- A Justiça italiana autorizou a extradição de Carla Zambelli ao Brasil, decisão comunicada à embaixada brasileira em Roma na quinta-feira, vinte e seis.
- Zambelli está presa em Roma desde julho de dois mil e vinte e cinco e deverá permanecer sob custódia durante o trâmite; o retorno ao Brasil deve ocorrer nas próximas semanas com escolta organizada pela Polícia Federal.
- Ela foi condenada em dois processos no Brasil: dez anos de prisão pela invasão de sistemas do Conselho Nacional de Justiça e cinco anos e três meses por porte ilegal de arma de fogo e constrangimento ilegal.
- A defesa pretende recorrer da decisão à Justiça italiana, o que pode levar o caso a instâncias superiores, como a Corte de Cassação.
- O processo de extradição já enfrentou adiamentos e questionamentos; autoridades italianas solicitaram informações adicionais sobre as condições do sistema prisional brasileiro, com esclarecimentos do ministro do STF Alexandre de Moraes.
A Justiça italiana autorizou a extradição da ex-deputada federal Carla Zambelli, do PL de São Paulo, para o Brasil.
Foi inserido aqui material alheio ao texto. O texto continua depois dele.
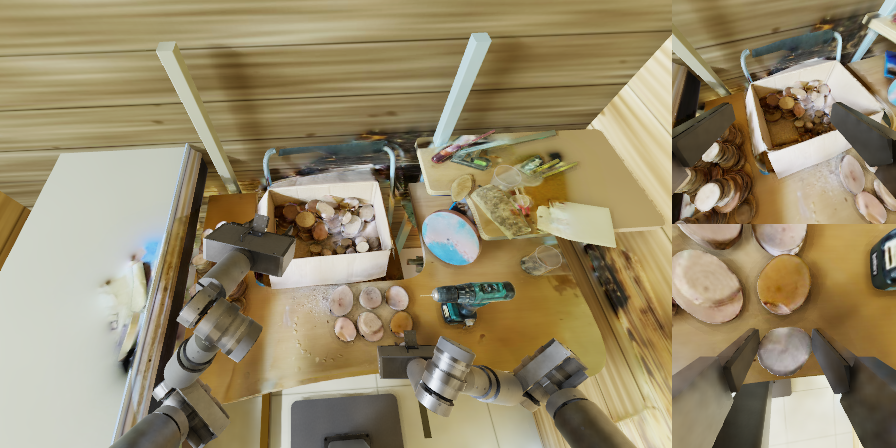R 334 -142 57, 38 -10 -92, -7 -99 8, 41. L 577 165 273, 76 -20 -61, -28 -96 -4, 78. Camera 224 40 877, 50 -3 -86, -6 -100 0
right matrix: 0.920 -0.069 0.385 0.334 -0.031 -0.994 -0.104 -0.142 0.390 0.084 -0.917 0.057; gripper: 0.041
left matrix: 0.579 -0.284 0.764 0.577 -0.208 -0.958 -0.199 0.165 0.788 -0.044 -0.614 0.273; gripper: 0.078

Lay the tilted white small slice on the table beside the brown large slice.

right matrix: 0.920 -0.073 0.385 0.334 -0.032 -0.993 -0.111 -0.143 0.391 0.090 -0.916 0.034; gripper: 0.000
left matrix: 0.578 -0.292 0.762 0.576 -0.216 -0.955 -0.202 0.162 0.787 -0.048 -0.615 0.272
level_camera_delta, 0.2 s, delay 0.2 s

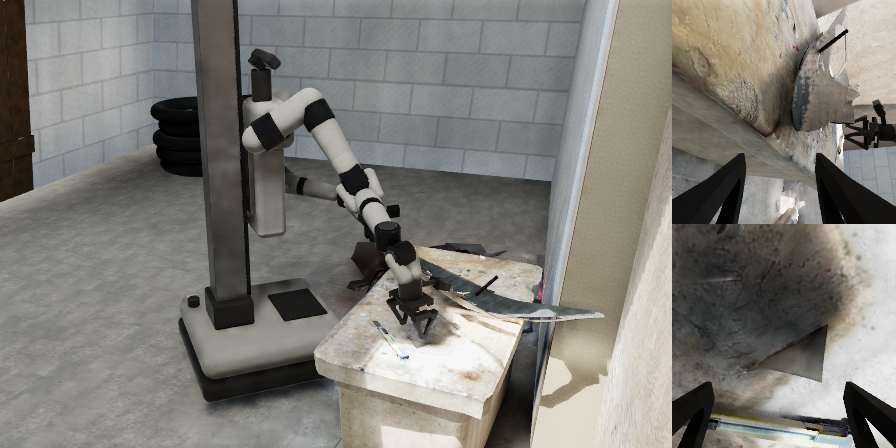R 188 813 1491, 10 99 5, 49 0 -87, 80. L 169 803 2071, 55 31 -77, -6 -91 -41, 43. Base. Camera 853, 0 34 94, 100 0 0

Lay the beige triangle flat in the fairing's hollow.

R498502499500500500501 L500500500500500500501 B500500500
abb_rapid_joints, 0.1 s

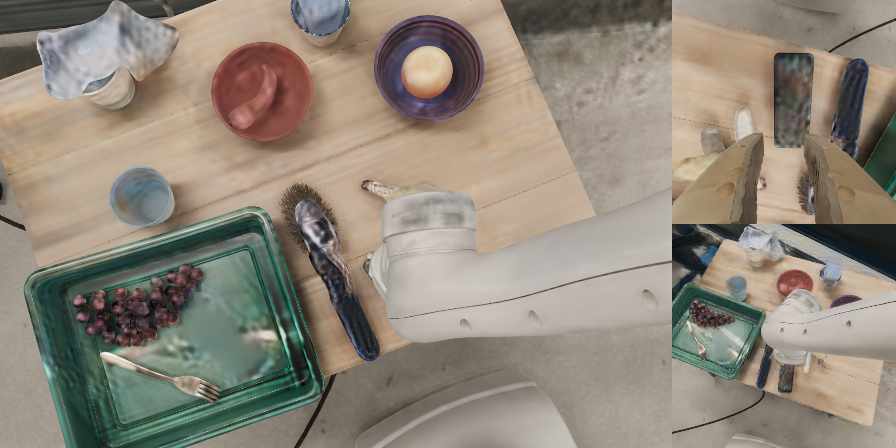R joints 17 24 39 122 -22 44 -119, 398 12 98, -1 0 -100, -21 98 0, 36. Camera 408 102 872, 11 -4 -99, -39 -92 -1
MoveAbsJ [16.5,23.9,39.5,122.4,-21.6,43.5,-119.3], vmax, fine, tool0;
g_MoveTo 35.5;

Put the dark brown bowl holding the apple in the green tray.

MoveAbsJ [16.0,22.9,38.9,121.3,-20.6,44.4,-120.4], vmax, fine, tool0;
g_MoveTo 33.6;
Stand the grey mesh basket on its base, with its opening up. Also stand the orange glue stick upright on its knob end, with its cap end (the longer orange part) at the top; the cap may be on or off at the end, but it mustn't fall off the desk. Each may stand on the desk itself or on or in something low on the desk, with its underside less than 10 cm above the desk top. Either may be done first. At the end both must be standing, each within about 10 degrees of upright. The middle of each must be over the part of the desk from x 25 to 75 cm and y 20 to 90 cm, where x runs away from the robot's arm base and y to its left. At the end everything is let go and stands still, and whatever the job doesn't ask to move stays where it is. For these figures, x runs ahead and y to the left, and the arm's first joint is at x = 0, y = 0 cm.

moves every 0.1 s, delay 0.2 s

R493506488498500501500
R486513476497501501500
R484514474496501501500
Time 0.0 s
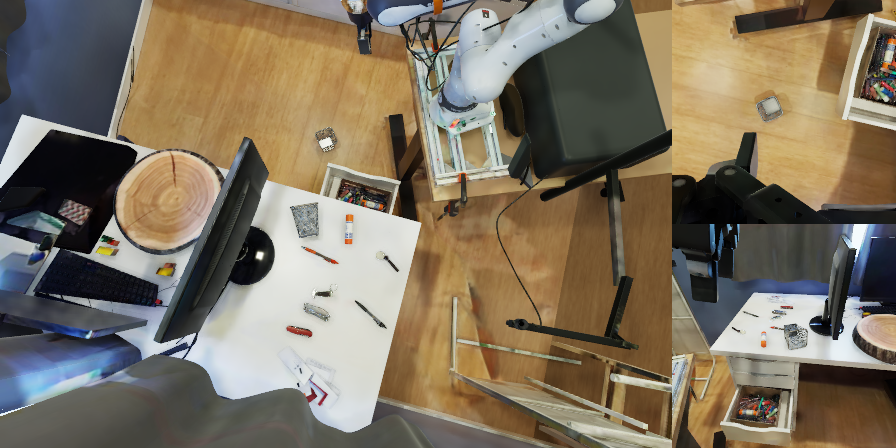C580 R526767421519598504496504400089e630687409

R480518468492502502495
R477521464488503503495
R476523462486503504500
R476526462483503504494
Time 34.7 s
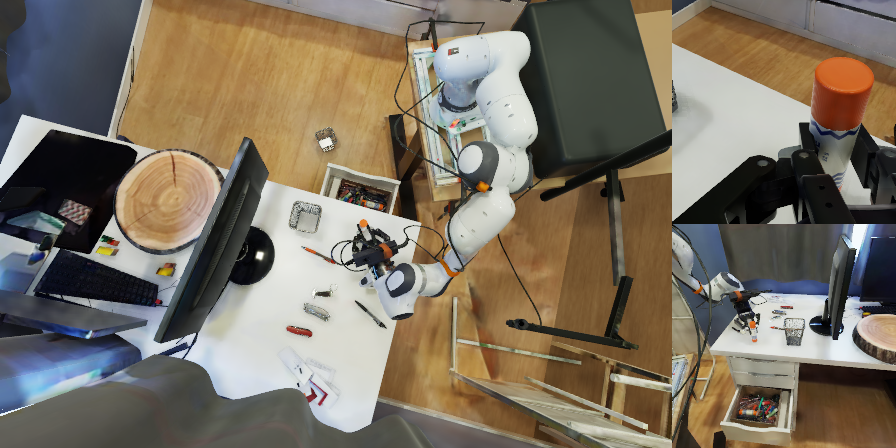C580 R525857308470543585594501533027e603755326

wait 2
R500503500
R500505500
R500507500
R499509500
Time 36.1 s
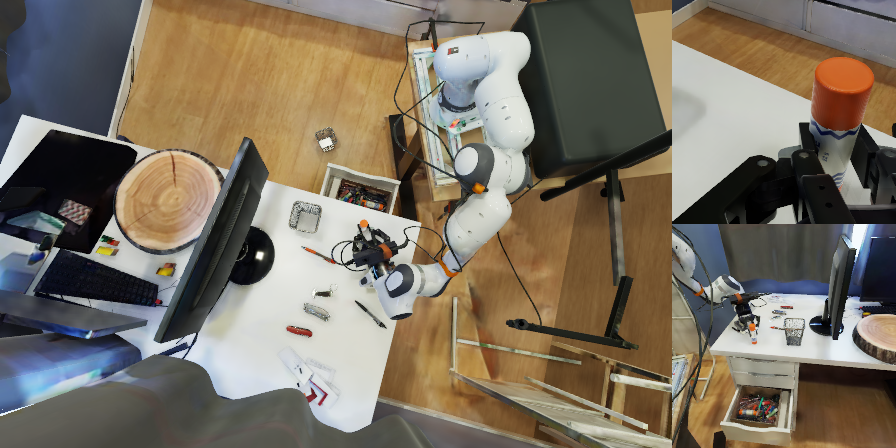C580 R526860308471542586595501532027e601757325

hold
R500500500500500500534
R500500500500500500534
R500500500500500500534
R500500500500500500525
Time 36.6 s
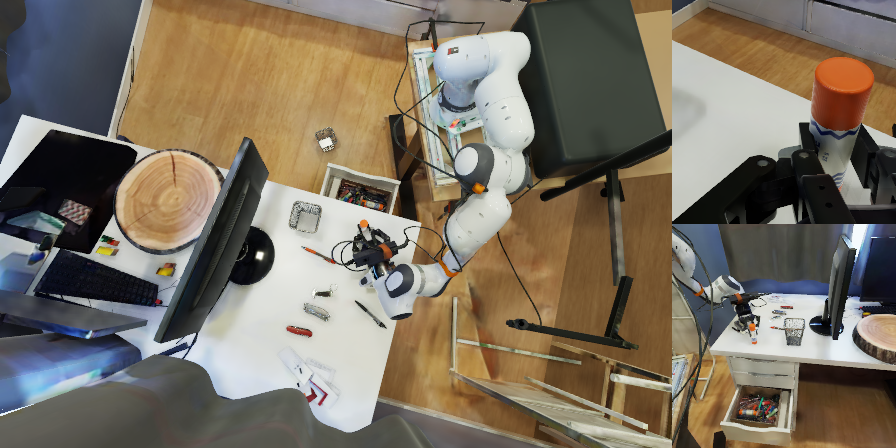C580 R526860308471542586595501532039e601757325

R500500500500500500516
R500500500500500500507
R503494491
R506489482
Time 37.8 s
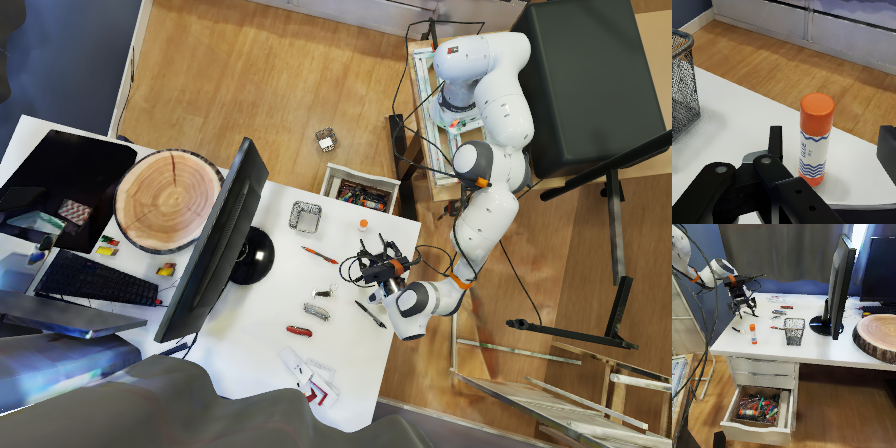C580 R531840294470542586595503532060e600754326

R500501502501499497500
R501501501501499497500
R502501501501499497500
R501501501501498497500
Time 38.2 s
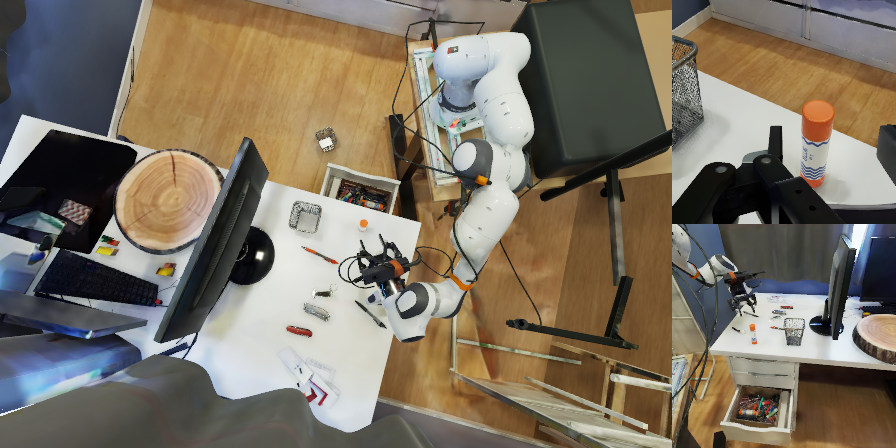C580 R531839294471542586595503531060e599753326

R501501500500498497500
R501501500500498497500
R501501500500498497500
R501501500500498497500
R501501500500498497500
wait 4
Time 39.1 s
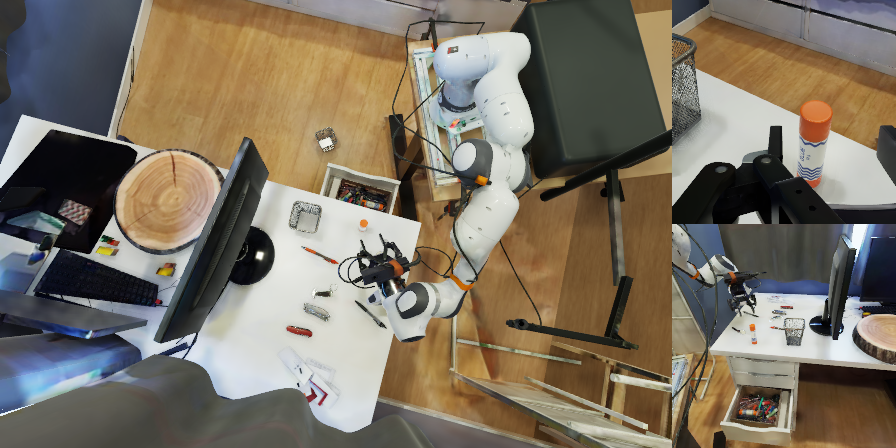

A decisão foi comunicada à embaixada brasileira em Roma nesta quinta-feira 26. O caso segue para a análise final do Ministério da Justiça italiano.
Zambelli está presa em Roma desde julho de 2025 e deverá permanecer sob custódia durante o trâmite. A transferência ao Brasil deve ocorrer em breve, com escolta da Polícia Federal, como parte das tratativas para cumprir a condenação.
No Brasil, a ex-parlamentar deve cumprir pena na Penitenciária Feminina do Distrito Federal, a Colmeia. Ela foi condenada em dois processos: 10 anos pela invasão de sistemas do CNJ e 5 anos e 3 meses por porte ilegal de arma e constrangimento ilegal.
Desdobramentos e próximos passos
A defesa informou à imprensa que pretende recorrer da decisão na Itália, o que pode levar o caso a instâncias superiores, como a Corte de Cassação. O processo de extradição teve adiamentos e questionamentos da defesa ao longo de meses.
Durante a tramitação, autoridades italianas solicitaram informações adicionais sobre as condições do sistema prisional brasileiro. O STF, por meio do ministro Alexandre de Moraes, encaminhou esclarecimentos sobre o local de cumprimento da pena.